Lines 273-276) It is repetitive. This is only one example of repetition in the manuscript. Try to omit the repetitive sentences from all parts of the paper.
Line 292) "Therefore, we introduce a Swin Transformer[16]" We use or we introduce?! The same comment for line 438 (we introduce the SSDD dataset)
English language: the paper needs to be read again and again. There are so many sentences in the paper that are vague or grammatically incorrect
Line 345) based on wheth er or not 4 can be divisible.
Line 296) When a picture is input into our network, we want to send it to a transforms former[11]. We want to send is not suitable here.
Line 232) This is the first framework attempt in the... either framework or attempt seems to be unnecessary
Line 412) SARS?
Lines 437-438) the sentence implies that SSDD will also be released by your research group in near future.
Line 448) sniper?
Typos and punctuations: The authors should have made a double check before submission,
Line 31: Synthetic is missed
Line 357 is bold.
Lines 432 - 433) formulas are displaced
Lines 628-629) First,this & backbone,CRbackbone
Author Response
Response to Reviewer 1 Comments
Dear professor,
Thank you for reading the paper and for your careful comments!
Furthermore, We have completed relevant revisions and improvements to our paper based on your valuable comments.
Best regards,
Corresponding Author: Jie Chen1, 2, 3
1Information Materials and Intelligent Sensing Laboratory of Anhui Province, Anhui University Hefei, 230601, China
2 Key Laboratory of Intelligent Computing & Signal Processing, Ministry of Education, Anhui University, Hefei, 230601, China
338th Research Institute of China Electronics Technology Group Corporation in Hefei, China
E-mail: [email protected]
Point 1: The authors should define all the acronyms just after the first use: CFAR, HOG, SVM, CV, NLP and so on.
Response 1: Thanks for your valuable comments! We rechecked our manuscript and defined acronyms before they were first used. In addition, we also carefully checked the standardized expressions of other professional vocabulary in the manuscript.

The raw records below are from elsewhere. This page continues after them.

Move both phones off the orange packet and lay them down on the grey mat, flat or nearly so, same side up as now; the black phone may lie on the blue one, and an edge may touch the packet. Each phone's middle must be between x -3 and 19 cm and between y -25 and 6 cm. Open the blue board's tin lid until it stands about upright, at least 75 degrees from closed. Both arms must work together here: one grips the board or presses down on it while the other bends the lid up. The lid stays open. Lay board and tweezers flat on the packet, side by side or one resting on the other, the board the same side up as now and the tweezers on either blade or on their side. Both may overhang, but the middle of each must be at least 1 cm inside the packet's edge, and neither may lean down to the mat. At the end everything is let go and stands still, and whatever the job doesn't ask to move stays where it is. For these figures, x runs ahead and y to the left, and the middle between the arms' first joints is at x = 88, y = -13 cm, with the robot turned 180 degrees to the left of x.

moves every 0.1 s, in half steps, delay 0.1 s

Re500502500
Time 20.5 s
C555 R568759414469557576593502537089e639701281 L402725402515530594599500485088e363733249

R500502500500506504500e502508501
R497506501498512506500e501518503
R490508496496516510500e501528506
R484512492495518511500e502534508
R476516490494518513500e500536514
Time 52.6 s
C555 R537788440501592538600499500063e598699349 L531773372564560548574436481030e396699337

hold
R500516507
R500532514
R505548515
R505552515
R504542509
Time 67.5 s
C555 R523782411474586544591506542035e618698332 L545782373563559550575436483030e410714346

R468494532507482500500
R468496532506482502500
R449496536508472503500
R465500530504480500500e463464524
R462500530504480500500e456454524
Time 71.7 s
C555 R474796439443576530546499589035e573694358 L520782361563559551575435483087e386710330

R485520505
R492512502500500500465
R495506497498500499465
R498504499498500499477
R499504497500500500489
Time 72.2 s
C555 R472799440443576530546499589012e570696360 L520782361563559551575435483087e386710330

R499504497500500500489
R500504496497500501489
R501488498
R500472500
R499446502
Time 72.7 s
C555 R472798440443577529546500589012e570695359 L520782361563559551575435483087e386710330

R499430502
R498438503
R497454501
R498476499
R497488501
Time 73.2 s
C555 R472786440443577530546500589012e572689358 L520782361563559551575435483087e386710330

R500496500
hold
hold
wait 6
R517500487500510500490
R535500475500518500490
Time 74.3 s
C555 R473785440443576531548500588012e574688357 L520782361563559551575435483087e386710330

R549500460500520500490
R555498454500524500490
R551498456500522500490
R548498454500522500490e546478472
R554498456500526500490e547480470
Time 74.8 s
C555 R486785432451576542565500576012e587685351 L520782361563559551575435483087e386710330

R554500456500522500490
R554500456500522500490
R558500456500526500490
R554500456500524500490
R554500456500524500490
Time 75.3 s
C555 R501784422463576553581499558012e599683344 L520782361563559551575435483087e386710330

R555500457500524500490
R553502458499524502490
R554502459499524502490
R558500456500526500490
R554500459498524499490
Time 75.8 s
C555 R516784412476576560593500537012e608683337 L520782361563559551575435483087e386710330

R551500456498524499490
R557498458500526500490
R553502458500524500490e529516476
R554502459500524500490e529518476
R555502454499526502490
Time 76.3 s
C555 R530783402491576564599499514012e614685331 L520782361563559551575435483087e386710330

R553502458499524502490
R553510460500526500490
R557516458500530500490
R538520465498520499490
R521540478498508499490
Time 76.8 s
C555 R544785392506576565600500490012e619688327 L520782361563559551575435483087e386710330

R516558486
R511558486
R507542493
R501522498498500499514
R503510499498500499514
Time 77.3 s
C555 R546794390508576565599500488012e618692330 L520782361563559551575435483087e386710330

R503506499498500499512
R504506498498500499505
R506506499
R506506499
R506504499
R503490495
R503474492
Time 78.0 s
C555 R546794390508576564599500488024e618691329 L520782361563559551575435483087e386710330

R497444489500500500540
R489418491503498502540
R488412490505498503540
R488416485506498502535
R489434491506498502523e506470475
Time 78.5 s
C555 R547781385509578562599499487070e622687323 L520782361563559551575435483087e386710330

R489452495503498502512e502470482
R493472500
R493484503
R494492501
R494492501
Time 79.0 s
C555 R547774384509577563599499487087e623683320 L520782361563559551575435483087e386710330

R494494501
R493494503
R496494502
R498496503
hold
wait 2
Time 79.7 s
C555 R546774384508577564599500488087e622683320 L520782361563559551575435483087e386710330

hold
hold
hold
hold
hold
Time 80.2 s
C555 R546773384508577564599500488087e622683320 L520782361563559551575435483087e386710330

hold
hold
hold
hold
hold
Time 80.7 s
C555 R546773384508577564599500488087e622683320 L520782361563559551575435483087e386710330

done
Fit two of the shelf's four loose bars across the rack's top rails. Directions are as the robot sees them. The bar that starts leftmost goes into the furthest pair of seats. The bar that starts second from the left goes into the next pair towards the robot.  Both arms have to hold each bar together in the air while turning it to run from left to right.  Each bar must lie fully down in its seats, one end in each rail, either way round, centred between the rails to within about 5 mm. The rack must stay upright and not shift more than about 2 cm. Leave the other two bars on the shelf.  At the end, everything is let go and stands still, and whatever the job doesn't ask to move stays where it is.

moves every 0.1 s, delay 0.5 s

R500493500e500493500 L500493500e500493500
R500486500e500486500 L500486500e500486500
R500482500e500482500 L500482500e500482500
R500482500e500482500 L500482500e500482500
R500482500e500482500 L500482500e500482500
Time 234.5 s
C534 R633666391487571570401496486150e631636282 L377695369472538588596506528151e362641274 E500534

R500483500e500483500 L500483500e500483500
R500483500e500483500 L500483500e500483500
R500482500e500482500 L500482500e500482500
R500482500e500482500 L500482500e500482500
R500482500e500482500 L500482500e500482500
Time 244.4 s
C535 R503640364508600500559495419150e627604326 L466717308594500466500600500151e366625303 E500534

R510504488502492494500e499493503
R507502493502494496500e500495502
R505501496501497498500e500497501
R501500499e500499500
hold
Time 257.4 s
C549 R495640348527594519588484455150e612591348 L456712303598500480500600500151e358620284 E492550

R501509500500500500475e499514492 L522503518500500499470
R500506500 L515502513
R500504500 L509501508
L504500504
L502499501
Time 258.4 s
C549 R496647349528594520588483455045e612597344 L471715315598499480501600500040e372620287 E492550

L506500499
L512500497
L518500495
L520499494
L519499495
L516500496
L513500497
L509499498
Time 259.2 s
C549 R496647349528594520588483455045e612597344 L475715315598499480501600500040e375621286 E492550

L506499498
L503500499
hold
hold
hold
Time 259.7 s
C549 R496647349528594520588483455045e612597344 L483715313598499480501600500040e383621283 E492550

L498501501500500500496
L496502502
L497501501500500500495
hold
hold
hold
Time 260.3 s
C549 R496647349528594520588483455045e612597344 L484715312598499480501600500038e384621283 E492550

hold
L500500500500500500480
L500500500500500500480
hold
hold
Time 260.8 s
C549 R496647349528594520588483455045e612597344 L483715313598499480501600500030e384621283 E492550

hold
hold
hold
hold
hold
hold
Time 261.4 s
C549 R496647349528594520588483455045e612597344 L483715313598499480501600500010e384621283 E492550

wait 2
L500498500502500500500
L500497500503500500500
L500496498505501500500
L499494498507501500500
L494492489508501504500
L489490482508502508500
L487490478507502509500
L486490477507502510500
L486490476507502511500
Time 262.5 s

Point 2: Line 105) It is highly recommended to express the contributions of the paper succinctly, using bullet points and only one or two sentences for each item.
Response 2: Thanks for your valuable comments! We have revised and streamlined based on your suggestions, and have reorganized the main contributions of our manuscript. The modified contents are as follows:
The main contributions of this paper include the following:
(1) First, to address the lack of global long-range modeling and perception capabilities of existing CNN-based SAR target detection methods, we design an end-to-end SAR target detector with a visual Transformer as the backbone.
(2) Secondly, we design strategies such as multi-dimensional hybrid convolution and self-attention, and construct a new visual transformer backbone based on contextual joint representation learning, called CRbackbone, to improve the contextual salient feature description of multi-scale SAR targets.
(3) In addition, to better adapt to multi-scale changes and complex background disturbances, we construct a new cross-resolution attention enhancement Neck, called CAENeck, which can guide the multi-resolution learning of dynamic attention modules with little increase in computational complexity.
(4) Furthermore, we construct a large-scale multi-class SAR target detection benchmark dataset. The source data are mainly from HISEA-1, China's first commercial remote sensing SAR satellite developed by our research group.
Point 3: Line 149) Use the reference just after et al. Also the same comment for the other parts of the paper. Also use reference for PASCAL VOC at line 451.
Response 3: Thank you for your valuable advice! We have carefully revised each of the above items based on your valuable suggestions. In addition, We also rechecked all literature citations in the manuscript to improve the accuracy of the manuscript.
Point 4: Lines 186-187) "but currently, they are mainly focused on studying optical natural image scenes in the field of SAR remote sensing image detection" It is optical or SAR?
Response 4: Thanks for your valuable comments! We have made changes to the corresponding parts of the manuscript and highlighted them.
Point 5: Lines 188-189)"Visual transformer[14] combine convolution and regular transformers[11] in order for convolution to learn low-level features and for transformers to learn high-level semantic information. " This is not clear.
Response 5: Thank you for your valuable comments! We have made changes to the corresponding sentences and highlighted them in the manuscript.
Point 6: Line 229) Consider changing the title. The proposed method or framework, conveys better than "Methods".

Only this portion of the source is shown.